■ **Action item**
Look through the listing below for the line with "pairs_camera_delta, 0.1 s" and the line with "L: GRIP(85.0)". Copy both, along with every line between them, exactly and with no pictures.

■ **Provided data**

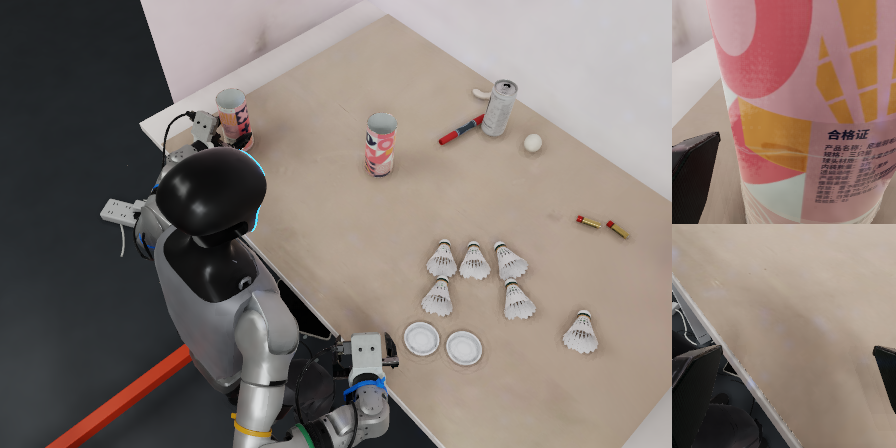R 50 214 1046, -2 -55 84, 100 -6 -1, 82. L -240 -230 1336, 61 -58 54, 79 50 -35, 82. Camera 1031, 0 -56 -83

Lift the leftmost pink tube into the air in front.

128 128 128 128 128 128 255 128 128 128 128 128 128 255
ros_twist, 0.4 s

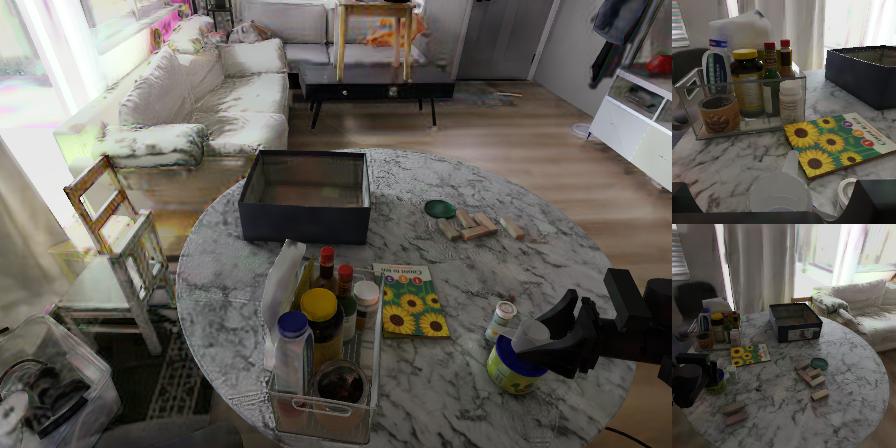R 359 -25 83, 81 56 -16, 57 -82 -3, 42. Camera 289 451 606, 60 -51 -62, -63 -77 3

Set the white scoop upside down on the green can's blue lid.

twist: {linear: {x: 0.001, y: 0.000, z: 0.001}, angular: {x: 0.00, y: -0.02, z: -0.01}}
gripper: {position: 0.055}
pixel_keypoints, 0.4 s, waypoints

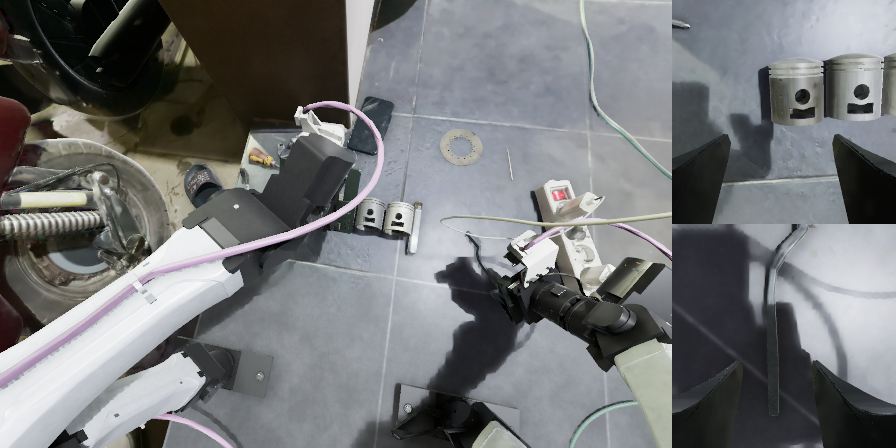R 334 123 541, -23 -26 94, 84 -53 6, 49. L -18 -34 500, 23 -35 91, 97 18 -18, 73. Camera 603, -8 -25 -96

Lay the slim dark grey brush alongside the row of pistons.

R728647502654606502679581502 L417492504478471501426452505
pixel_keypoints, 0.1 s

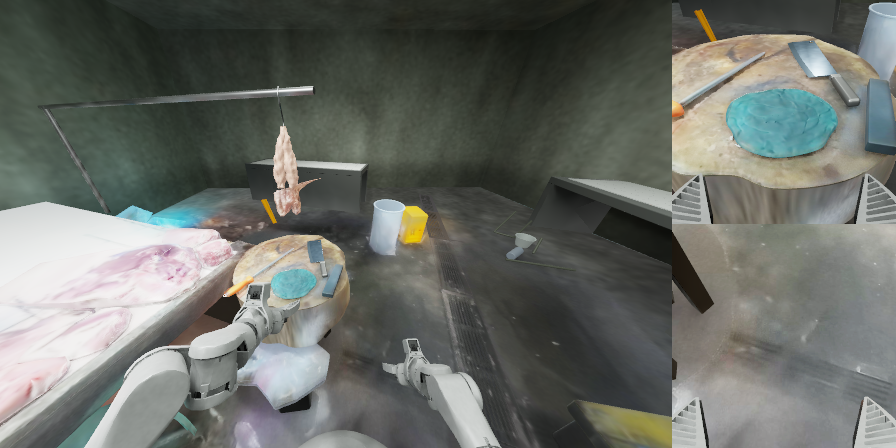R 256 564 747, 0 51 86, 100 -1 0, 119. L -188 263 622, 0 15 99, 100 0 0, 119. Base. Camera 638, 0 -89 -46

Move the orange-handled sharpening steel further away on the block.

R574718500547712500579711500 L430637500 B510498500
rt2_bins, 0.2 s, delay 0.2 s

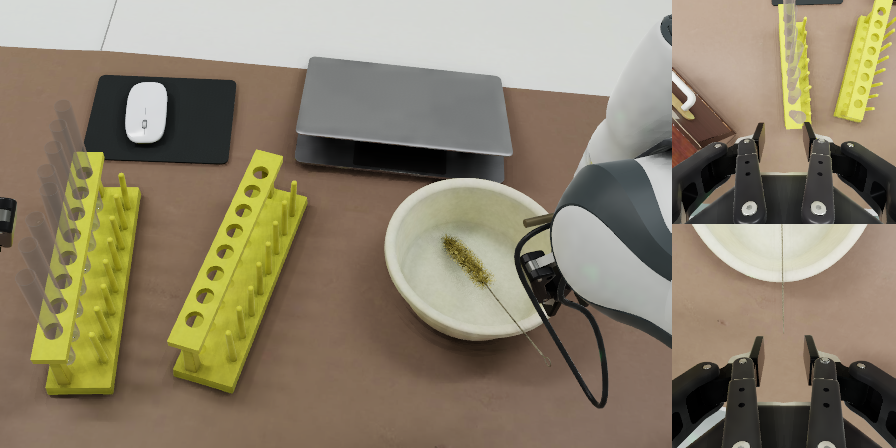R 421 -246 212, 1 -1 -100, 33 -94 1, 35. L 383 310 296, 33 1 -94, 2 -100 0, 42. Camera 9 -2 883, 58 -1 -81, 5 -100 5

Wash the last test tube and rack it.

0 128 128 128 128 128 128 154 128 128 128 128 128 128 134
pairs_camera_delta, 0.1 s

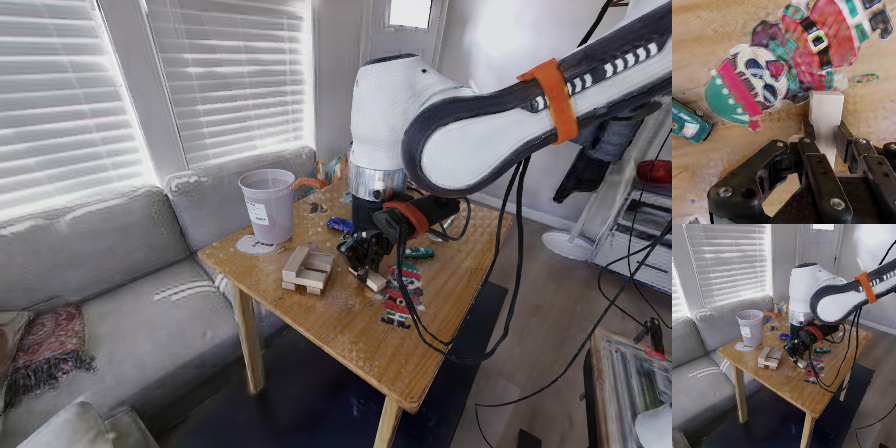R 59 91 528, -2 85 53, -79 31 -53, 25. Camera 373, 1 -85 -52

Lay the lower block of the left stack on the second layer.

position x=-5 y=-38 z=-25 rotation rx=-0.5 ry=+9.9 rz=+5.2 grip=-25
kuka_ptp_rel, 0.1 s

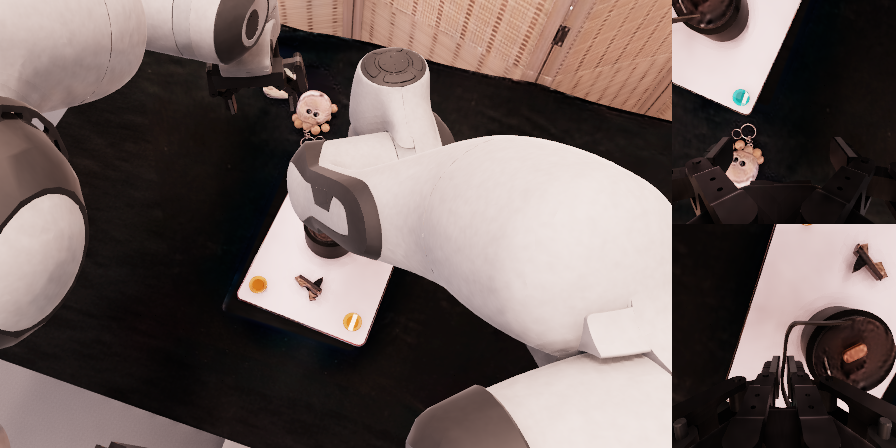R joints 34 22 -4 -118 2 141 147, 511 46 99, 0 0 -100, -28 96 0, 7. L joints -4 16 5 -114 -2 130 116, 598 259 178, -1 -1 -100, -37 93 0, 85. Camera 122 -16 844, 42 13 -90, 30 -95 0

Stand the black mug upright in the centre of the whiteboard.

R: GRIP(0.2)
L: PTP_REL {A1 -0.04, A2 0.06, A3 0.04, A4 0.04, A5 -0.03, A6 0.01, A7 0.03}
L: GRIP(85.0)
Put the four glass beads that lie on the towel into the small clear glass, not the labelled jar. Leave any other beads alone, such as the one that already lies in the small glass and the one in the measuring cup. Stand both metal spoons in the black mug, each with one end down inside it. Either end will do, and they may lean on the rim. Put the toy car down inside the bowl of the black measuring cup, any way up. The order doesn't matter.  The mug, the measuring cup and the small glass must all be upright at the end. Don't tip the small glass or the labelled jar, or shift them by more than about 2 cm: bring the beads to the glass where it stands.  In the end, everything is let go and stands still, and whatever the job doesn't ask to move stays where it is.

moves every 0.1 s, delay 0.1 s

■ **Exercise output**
pairs_camera_delta, 0.1 s

R 59 91 528, -2 85 53, -79 31 -53, 25. Camera 373, 1 -85 -52

Lay the lower block of the left stack on the second layer.

position x=-5 y=-38 z=-25 rotation rx=-0.5 ry=+9.9 rz=+5.2 grip=-25
kuka_ptp_rel, 0.1 s

R joints 34 22 -4 -118 2 141 147, 511 46 99, 0 0 -100, -28 96 0, 7. L joints -4 16 5 -114 -2 130 116, 598 259 178, -1 -1 -100, -37 93 0, 85. Camera 122 -16 844, 42 13 -90, 30 -95 0

Stand the black mug upright in the centre of the whiteboard.

R: GRIP(0.2)
L: PTP_REL {A1 -0.04, A2 0.06, A3 0.04, A4 0.04, A5 -0.03, A6 0.01, A7 0.03}
L: GRIP(85.0)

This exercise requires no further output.